在这里,我们选择脚本方式,通过脚本执行过程中的输出,对比ORACLE官方文档,我们可以发现两者其实是一样的,只不过手动创建所需要的命令写到脚本里面去了。
首先在克隆数据库所在的主机上设置环境变量
[oracle@node2 ~]$ export MASTER_COPY_DIR=/prod/backup [oracle@node2 ~]$ export CLONE_FILE_CREATE_DEST=/u01/app/oracle/oradata/orcl [oracle@node2 ~]$ export CLONEDB_NAME=orcl
其中MASTER_COPY_DIR指的是备份所在的目录,CLONE_FILE_CREATE_DEST指的是数据文件、日志文件、控制文件所在的目录,CLONEDB_NAME指定数据库名
执行数据库提供的perl脚本,关于脚本所在的目录及其执行的方式,我们来看看官方的说明:
因为我的数据库版本为11.2.0.4,故直接COPY到home目录下
[oracle@node2 ~]$ cp /u01/app/oracle/product/11.2.0.1/db_1/rdbms/install/clonedb.pl ~
执行脚本
[oracle@node2 ~]$ perl clonedb.pl /prod/backup/pfile.ora crtdb.sql dbren.sql
在/home/oracle下会生成两个文件,crtdb.sql和dbren.sql
登录数据库,执行crtdb.sql
[oracle@node2 ~]$ sqlplus / as sysdba SQL*Plus: Release 11.2.0.4.0 Production on Fri Apr 24 18:26:46 2015 Copyright (c) 1982, 2013, Oracle. All rights reserved. Connected to an idle instance. SQL> @crtdb.sql SQL> SET FEEDBACK 1 SQL> SET NUMWIDTH 10 SQL> SET LINESIZE 80 SQL> SET TRIMSPOOL ON SQL> SET TAB OFF SQL> SET PAGESIZE 100 SQL> SQL> STARTUP NOMOUNT PFILE=/u01/app/oracle/oradata/orcl/initorcl.ora ORACLE instance started.
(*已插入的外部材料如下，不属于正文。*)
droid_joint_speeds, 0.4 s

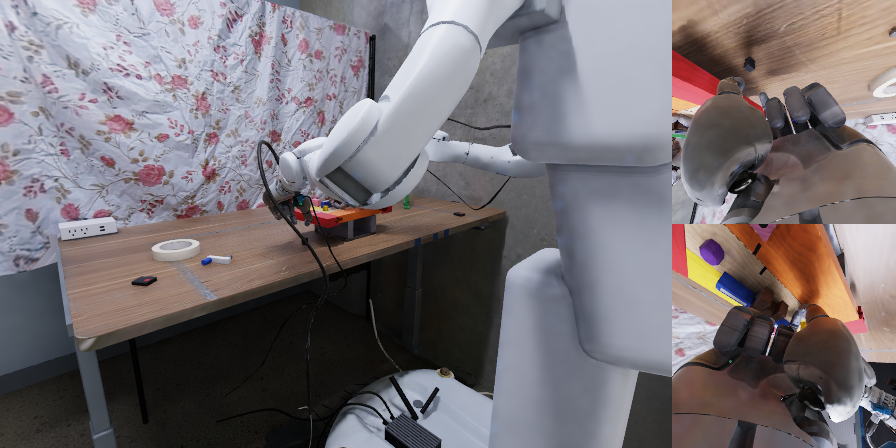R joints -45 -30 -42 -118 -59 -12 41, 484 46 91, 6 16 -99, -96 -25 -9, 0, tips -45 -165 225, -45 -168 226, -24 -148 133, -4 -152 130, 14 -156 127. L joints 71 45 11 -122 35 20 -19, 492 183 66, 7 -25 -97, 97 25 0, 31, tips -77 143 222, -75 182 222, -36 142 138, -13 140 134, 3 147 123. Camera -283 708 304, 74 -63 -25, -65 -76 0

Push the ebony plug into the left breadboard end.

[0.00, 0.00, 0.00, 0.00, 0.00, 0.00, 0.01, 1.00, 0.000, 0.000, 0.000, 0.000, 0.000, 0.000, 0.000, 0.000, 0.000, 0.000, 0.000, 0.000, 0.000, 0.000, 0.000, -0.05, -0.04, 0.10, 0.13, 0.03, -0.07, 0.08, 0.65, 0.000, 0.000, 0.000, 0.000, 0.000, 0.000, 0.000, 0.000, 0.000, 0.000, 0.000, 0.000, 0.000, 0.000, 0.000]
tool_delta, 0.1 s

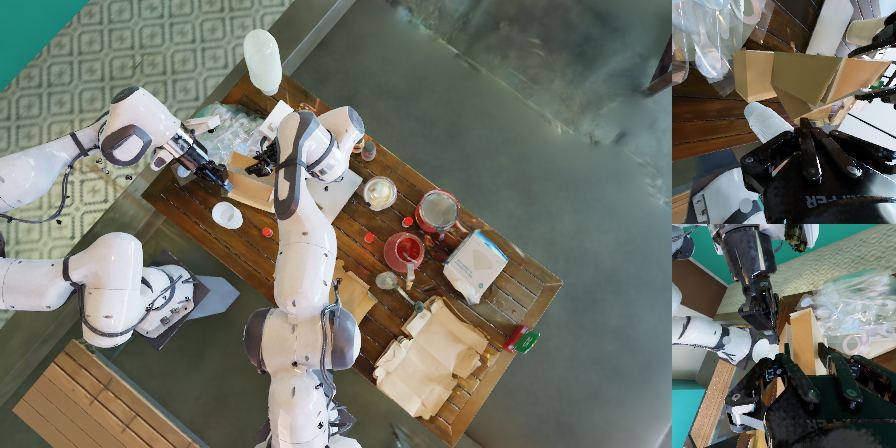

Total System Global Area 313860096 bytes Fixed Size 1364340 bytes Variable Size 272633484 bytes Database Buffers 33554432 bytes Redo Buffers 6307840 bytes SQL> CREATE CONTROLFILE REUSE SET DATABASE orcl RESETLOGS 2 MAXLOGFILES 32 3 MAXLOGMEMBERS 2 4 MAXINSTANCES 1 5 MAXLOGHISTORY 908 6 LOGFILE 7 GROUP 1 '/u01/app/oracle/oradata/orcl/orcl_log1.log' SIZE 100M BLOCKSIZE 512, 8 GROUP 2 '/u01/app/oracle/oradata/orcl/orcl_log2.log' SIZE 100M BLOCKSIZE 512 9 DATAFILE 10 '/prod/backup/0cq553i6_1_1', 11 '/prod/backup/cf_D-PROD_id-289579616_0aq553hp', 12 '/prod/backup/data_D-PROD_I-289579616_TS-SYSAUX_FNO-2_08q553gd', 13 '/prod/backup/data_D-PROD_I-289579616_TS-SYSTEM_FNO-1_07q553dp', 14 '/prod/backup/data_D-PROD_I-289579616_TS-UNDOTBS1_FNO-3_09q553hj', 15 '/prod/backup/data_D-PROD_I-289579616_TS-USERS_FNO-4_0bq553i5', 16 '/prod/backup/lost+found', 17 '/prod/backup/pfile.ora' 18 CHARACTER SET WE8DEC; CREATE CONTROLFILE REUSE SET DATABASE orcl RESETLOGS * ERROR at line 1: ORA-01503: CREATE CONTROLFILE failed ORA-00058: DB_BLOCK_SIZE must be 16384 to mount this database (not 8192)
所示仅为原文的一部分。